Прищурил красные веки. Понаблюдал, лакомясь, за эффектом.
Пол под Варенькой качнулся и поплыл.
Она устояла. Выдержала безресничный взгляд.
У края глаза сеточкой легла усмешка.
– Да, Варвара Петровна, чудес не бывает. Но…
– Но?
– Но ваше письмо каким-то волшебным образом попало к государю. Не знаю уж, какие крылатые гении этому покровительствовали…
Граф подошел почти вплотную. Теперь уже не только взгляд, но и его дыхание обволакивало ее.
– И это конечно же чудо, Варвара Петровна. Потому что мы тщательнейше оберегаем государя от писем, прошений и других стихийных эпистолярных явлений. Тщательнейше, – повторил граф, смакуя шипящие согласные.
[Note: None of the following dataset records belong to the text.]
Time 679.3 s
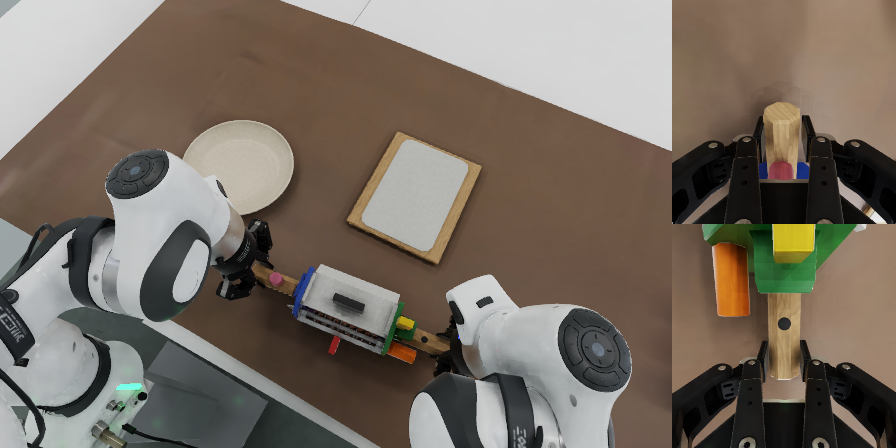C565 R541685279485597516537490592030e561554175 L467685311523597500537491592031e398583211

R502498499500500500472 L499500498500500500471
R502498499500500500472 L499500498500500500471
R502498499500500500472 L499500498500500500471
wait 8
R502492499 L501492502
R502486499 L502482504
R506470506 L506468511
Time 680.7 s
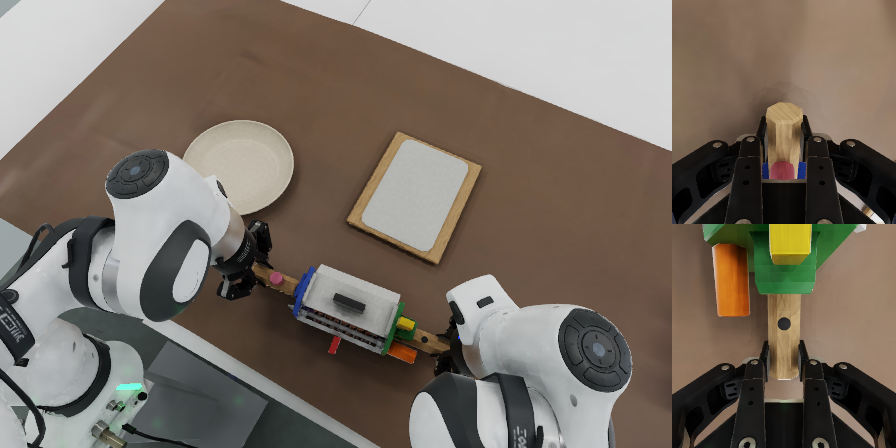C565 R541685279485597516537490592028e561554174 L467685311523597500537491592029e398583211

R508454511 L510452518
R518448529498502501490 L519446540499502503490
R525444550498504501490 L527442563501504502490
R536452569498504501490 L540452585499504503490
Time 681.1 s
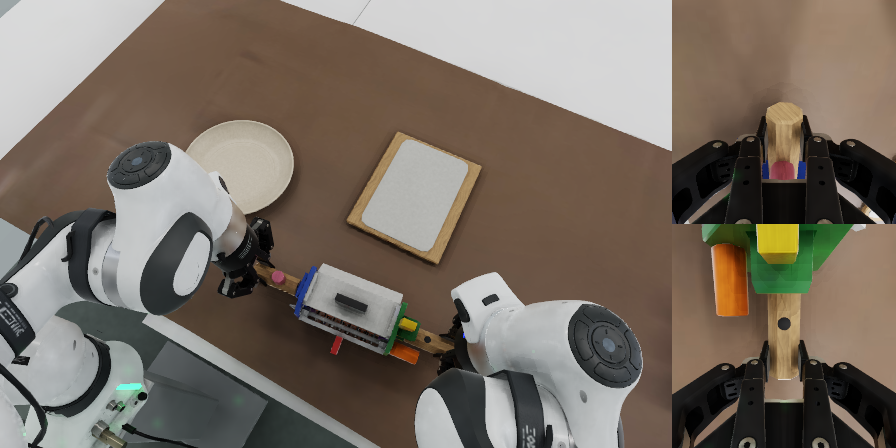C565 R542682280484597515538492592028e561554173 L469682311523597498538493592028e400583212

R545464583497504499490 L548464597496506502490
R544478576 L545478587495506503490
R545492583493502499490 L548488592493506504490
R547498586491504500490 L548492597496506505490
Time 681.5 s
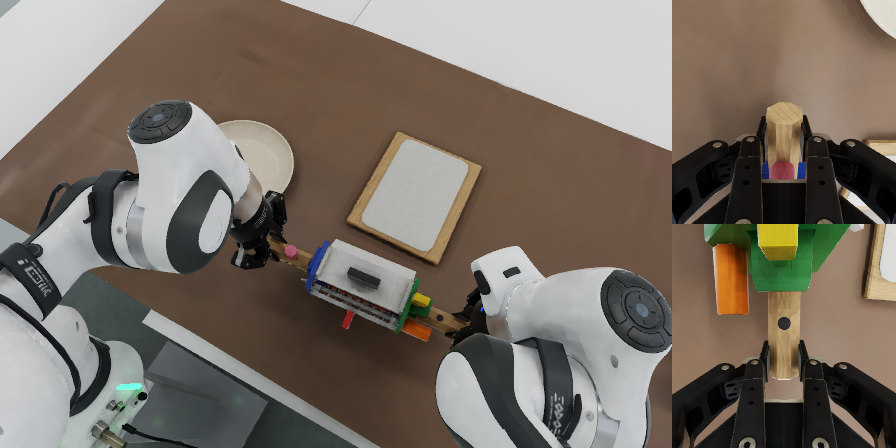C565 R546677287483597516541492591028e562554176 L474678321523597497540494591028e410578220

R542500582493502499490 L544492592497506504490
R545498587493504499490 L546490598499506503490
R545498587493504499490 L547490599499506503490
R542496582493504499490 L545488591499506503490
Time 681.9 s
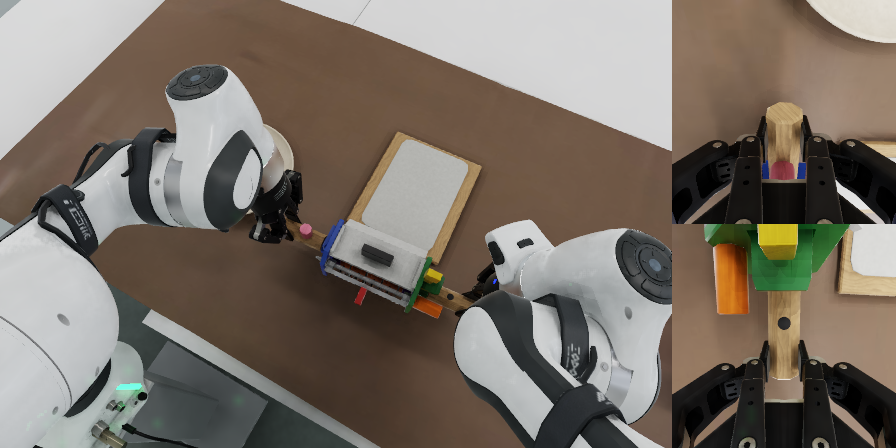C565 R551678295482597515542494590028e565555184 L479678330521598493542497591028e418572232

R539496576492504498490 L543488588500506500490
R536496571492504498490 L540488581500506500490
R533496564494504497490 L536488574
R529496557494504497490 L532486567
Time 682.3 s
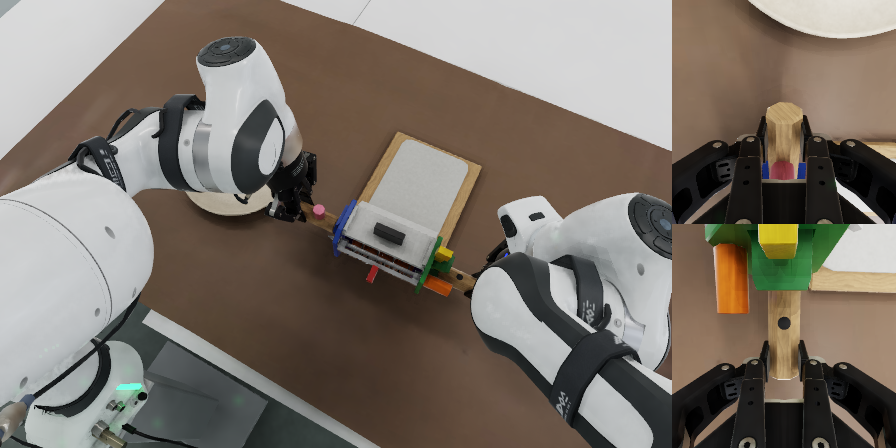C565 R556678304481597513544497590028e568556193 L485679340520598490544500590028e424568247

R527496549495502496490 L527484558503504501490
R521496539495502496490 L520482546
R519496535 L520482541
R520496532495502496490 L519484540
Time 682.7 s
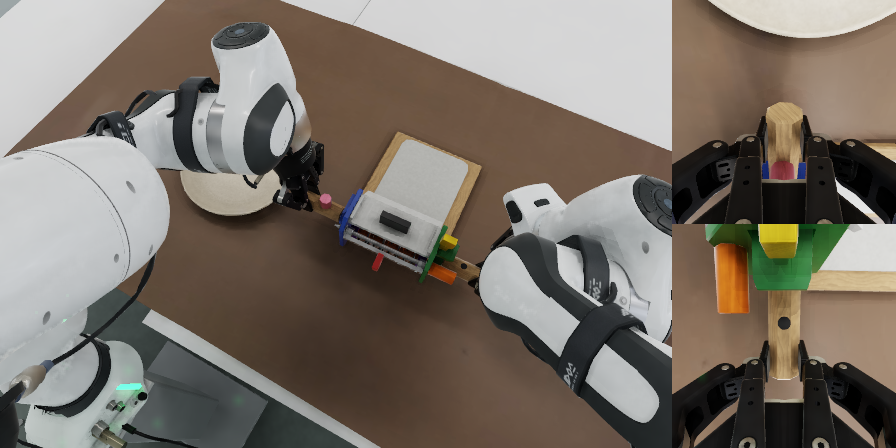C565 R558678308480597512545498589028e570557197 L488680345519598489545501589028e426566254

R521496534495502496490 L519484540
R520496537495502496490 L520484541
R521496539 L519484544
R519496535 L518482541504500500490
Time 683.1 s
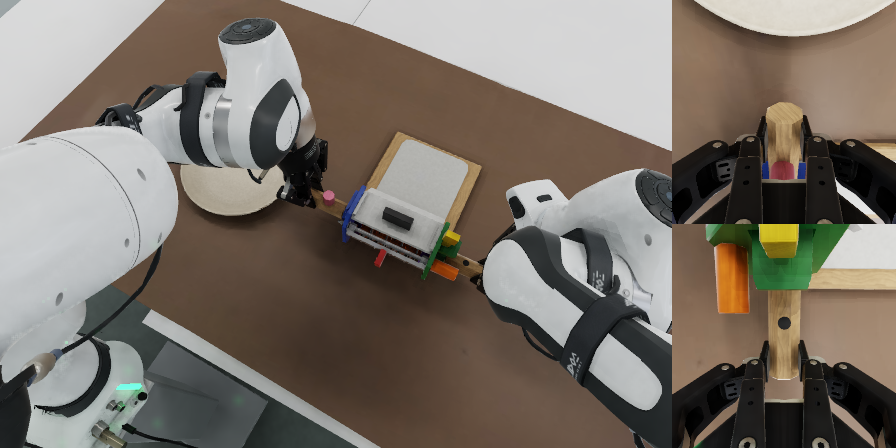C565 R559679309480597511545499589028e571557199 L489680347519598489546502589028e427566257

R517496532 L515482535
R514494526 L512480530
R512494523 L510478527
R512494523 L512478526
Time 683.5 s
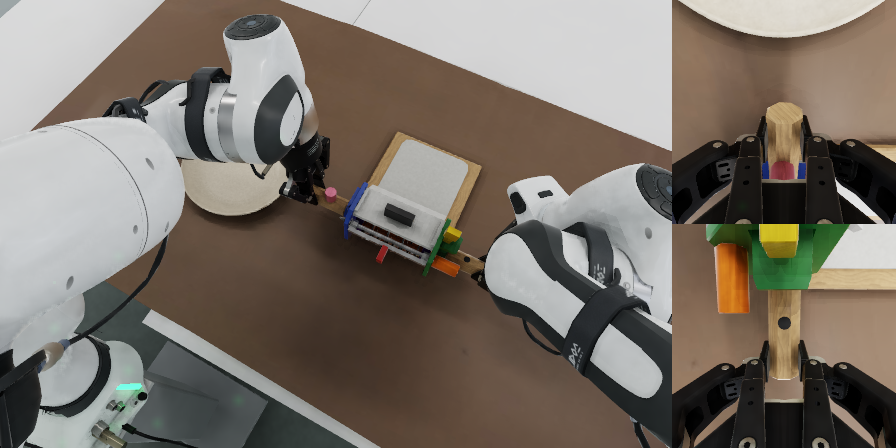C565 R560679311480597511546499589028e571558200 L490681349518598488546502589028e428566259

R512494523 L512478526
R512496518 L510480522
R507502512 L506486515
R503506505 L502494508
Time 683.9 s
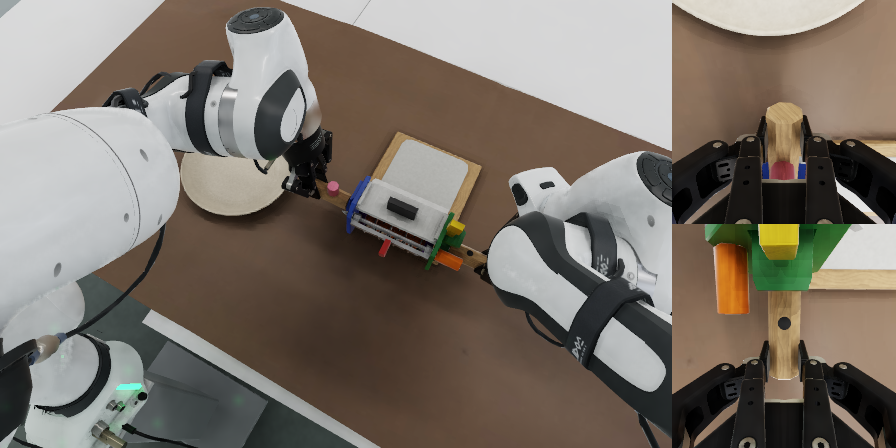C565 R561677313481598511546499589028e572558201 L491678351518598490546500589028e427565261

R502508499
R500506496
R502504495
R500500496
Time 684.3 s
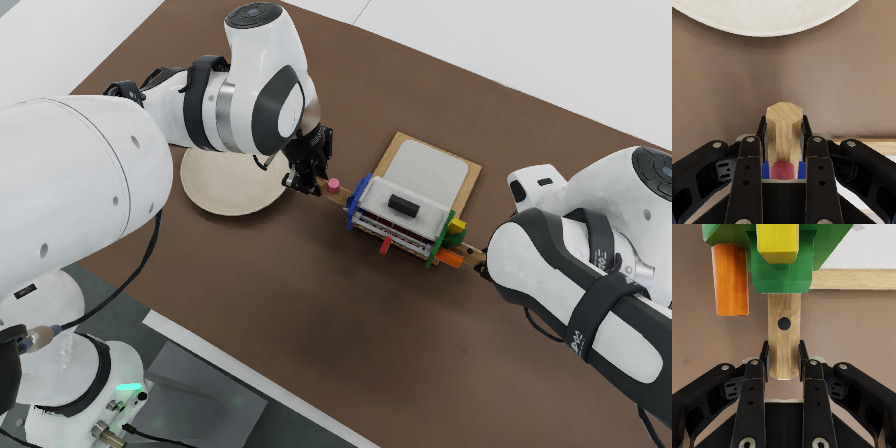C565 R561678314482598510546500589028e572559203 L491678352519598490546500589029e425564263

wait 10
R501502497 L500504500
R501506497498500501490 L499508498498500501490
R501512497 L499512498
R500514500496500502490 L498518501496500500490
Варенька кивнула, плохо понимая, для чего она кивает и для чего вообще стоит в этом кабинете с графом N и огромным портретом государя…
– Впрочем, иногда государь желает почитать несколько писем… Простых писем от простых людей. О, вы не знаете сердца государя, оно умеет чувствовать! Но и на это у нас всегда есть в запасе… Нет, конечно, мы не сами их пишем. Слава богу, российская земля в нынешнюю эпоху как никогда богата литературными талантами, чья одаренность уступает разве что только их сговорчивости. Вы бы знали, сколько прекрасных писем написали лучшие русские литераторы от имени простых людей и их языком! Они так набили руку на писании таких писем для государя, что даже открылось новое направление в литературе. Реализм – не слышали о таком? Монархический реализм. И тут… И тут ваше письмо!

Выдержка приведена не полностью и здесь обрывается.